Сократ: Рассказывали же жрецы Зевса Додонского, что слова дуба были первыми прорицаниями. Людям тех времен, - ведь они не были так умны, как вы, нынешние, - было довольно, по их простоте, слушать дуб или скалу, лишь бы только те говорили правду. А для тебя, наверное, важно, кто это говорит и откуда он, ведь ты смотришь не только на то, так ли все на самом деле или иначе.
Федр: Ты правильно меня упрекнул, а с письме нами, видно, так оно и есть, как говорит тот фиванец.
Сократ: Значит, и тот, кто рассчитывает запечатлеть в письменах свое искусство и кто в свою очередь черпает его из письмен, потому что оно будто бы надежно и прочно сохраняется там на будущее, - оба преисполнены простодушия и, в сущности, не знают прорицания Аммона, раз они записанную речь ставят выше, чем напоминание со стороны человека, сведущего в том, что записано.
Федр: Это очень верно.
Сократ: В этом, Федр, дурная особенность письменности, поистине сходной с живописью: ее порождения стоят, как живые, а спроси их - они величаво и гордо молчат. То же самое и с сочинениями: думаешь, будто они говорят как разумные существа, но если кто спросит о чем-нибудь из того, что они говорят, желая это усвоить, они всегда отвечают одно и то же. Всякое сочинение, однажды записанное, находится в обращении везде - о и у людей понимающих, и равным образом у тех, кому вовсе не подобает его читать, и оно не знает, с кем оно должно говорить, а с кем нет. Если им пренебрегают или несправедливо его ругают, оно нуждается в помощи своего отца, само же не способно ни защититься, ни помочь себе.
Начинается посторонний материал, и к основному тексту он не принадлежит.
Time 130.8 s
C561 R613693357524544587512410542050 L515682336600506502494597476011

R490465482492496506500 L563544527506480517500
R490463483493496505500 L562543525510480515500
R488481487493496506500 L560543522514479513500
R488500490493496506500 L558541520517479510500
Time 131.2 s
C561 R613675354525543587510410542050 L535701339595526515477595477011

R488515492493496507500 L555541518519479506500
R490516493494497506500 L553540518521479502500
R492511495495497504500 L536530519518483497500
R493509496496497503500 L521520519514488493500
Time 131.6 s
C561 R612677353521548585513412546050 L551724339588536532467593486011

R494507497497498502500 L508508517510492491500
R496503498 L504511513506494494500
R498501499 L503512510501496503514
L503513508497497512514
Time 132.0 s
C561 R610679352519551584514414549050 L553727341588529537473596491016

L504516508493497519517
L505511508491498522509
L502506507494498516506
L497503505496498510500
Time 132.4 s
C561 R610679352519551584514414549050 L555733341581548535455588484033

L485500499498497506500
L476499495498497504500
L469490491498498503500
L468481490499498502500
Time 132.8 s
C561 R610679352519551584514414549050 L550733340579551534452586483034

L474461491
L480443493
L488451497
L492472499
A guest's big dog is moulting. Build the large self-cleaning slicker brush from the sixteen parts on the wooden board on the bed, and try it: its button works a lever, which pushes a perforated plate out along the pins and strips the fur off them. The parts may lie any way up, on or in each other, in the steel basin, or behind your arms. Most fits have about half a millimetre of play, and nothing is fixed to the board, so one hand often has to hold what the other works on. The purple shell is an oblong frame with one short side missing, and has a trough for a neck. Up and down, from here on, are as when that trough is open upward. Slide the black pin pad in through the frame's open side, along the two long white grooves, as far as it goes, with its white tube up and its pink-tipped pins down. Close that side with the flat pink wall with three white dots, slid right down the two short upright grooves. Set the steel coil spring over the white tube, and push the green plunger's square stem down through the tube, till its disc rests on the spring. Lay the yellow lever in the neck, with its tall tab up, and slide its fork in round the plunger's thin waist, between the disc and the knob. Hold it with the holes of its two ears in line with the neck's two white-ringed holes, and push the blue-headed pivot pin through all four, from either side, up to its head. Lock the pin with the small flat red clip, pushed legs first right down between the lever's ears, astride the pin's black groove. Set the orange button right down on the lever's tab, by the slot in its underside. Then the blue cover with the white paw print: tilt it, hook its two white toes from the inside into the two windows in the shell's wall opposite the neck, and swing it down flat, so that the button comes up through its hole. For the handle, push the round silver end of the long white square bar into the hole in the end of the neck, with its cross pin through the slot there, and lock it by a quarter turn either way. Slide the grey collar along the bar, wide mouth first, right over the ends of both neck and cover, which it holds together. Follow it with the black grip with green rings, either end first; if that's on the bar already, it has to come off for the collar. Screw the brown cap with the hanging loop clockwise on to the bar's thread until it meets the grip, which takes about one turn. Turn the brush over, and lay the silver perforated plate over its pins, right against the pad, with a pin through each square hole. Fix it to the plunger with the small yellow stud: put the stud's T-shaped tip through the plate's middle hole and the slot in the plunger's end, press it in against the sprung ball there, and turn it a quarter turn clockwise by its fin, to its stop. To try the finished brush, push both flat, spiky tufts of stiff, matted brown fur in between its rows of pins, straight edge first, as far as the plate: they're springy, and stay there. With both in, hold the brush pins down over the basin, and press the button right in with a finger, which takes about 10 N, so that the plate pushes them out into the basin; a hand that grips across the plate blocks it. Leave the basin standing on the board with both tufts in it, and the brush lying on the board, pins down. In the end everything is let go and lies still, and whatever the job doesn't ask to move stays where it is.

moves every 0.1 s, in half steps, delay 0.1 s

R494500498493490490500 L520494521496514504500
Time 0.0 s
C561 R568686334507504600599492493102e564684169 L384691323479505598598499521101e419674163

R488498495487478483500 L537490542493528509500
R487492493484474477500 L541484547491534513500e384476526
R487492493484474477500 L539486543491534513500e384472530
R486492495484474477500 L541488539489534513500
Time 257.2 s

Федр: И это ты говоришь очень верно.
Сократ: Что же, не взглянуть ли нам, как возникает другое сочинение, родной брат первого, и насколько оно по своей природе лучше того и могущественнее?
Федр: Что же это за сочинение и как оно, по-твоему, возникает?
Сократ: Это то сочинение, которое по мере приобретения знаний пишется в душе обучающегося; оно способно себя защитить и при этом умеет говорить с кем следует, умеет и промолчать.